A canadense, identificada como Sarah McIver, pode receber "sanções administrativas", afirmou o porta-voz do ministério, Hua Chunying.

O governo canadense confirmou na quarta-feira a detenção e considerou que não está vinculada à prisão no Canadá de uma diretora do grupo chinês Huawei, seguida pelas detenções de dois canadenses na China.

De acordo com o jornal Toronto National Post, que revelou a detenção da terceira cidadã canadense, Sarah McIver é uma professora da província de Alberta.
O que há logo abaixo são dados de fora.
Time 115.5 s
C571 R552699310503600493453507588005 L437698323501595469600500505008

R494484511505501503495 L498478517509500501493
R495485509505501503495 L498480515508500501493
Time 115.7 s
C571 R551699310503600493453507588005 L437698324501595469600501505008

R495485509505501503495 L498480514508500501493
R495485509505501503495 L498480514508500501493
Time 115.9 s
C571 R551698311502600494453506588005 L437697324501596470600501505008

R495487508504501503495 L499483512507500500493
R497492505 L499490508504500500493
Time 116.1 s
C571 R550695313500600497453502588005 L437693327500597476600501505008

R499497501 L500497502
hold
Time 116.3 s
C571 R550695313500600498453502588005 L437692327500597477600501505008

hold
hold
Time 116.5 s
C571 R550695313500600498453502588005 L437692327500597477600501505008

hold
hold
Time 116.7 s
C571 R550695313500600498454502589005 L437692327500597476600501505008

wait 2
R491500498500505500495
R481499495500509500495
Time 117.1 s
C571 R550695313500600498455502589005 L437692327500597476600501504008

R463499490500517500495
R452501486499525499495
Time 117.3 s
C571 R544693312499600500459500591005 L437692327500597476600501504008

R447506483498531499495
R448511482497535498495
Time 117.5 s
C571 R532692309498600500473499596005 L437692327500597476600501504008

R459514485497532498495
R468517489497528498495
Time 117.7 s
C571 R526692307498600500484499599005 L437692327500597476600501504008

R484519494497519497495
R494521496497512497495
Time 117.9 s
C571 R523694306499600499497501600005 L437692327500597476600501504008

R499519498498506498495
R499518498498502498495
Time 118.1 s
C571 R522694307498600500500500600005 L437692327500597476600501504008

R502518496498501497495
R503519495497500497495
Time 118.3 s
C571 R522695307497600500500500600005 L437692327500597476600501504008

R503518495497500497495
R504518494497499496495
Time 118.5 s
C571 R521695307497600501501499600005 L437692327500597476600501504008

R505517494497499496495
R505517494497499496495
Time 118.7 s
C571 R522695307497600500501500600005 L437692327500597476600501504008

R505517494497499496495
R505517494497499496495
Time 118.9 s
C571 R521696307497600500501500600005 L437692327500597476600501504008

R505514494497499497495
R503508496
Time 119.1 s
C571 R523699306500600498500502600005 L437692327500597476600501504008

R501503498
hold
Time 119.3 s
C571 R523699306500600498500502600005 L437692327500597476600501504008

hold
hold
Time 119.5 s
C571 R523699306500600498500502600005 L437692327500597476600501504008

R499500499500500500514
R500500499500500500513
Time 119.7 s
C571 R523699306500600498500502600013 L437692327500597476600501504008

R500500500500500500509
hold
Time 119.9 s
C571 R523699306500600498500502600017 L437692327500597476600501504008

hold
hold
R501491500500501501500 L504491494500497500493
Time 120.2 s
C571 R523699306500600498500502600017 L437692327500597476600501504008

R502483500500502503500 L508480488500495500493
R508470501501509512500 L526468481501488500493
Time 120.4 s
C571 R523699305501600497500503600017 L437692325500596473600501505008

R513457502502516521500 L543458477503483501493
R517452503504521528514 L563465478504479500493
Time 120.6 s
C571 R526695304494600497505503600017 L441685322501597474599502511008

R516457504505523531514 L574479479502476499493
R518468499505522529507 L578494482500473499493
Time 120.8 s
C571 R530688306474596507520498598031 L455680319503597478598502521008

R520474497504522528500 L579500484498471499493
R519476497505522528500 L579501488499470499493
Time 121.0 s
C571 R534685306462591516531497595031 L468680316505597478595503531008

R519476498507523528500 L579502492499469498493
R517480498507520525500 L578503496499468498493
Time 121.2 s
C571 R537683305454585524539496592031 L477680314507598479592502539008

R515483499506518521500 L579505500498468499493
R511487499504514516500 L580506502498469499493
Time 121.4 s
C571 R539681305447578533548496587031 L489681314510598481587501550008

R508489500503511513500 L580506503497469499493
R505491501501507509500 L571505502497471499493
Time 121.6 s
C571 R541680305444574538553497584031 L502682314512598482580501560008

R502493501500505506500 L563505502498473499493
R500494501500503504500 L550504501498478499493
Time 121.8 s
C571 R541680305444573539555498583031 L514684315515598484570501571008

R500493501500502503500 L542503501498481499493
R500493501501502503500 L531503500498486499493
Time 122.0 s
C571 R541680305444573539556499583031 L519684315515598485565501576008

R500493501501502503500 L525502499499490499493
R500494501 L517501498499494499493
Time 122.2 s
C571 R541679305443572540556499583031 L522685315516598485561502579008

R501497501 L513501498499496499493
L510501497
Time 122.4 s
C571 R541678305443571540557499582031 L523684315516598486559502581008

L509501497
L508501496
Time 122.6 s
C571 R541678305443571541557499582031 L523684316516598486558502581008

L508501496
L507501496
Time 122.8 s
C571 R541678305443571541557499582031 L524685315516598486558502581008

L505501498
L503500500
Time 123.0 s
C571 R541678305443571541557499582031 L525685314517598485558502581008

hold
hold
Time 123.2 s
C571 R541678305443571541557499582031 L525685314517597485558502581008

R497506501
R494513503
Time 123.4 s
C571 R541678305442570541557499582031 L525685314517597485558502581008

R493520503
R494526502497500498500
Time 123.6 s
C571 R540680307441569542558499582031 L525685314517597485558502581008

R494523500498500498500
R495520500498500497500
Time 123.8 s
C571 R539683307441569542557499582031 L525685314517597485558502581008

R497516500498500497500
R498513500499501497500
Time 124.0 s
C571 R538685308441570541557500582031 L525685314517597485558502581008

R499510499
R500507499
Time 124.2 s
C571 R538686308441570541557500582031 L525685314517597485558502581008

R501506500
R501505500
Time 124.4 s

Os preparativos para a repatriação estão em curso, de acordo com a publicação.

Em 10 de dezembro, as autoridades prenderam dois canadenses que vivem na China: o ex-diplomata Michael Kovrig, funcionário do International Crisis Group (ICG), e Michael Spavor, consultor frequentemente relacionado com a Coreia do Norte.

A China alega que os dois homens representam uma ameaça para a "segurança nacional", mas vários analistas afirmaram que as detenções eram uma forma de pressionar Ottawa no caso Huawei

Pequim, que afirma que as duas detenções não estão relacionadas, demonstrou sua revolta com o Canadá após a detenção no início do mês da diretora financeira da Huawei, Meng Wanzhou, a pedido da justiça americana.

Filha do fundador do gigante chinês das telecomunicações, a executiva foi colocada em liberdade após o pagamento de fiança na semana passda e aguarda sua audiência de extradição para os Estados Unidos, onde é acusada de cumplicidade em uma fraude para evitar as sanções americanas contra o Irã.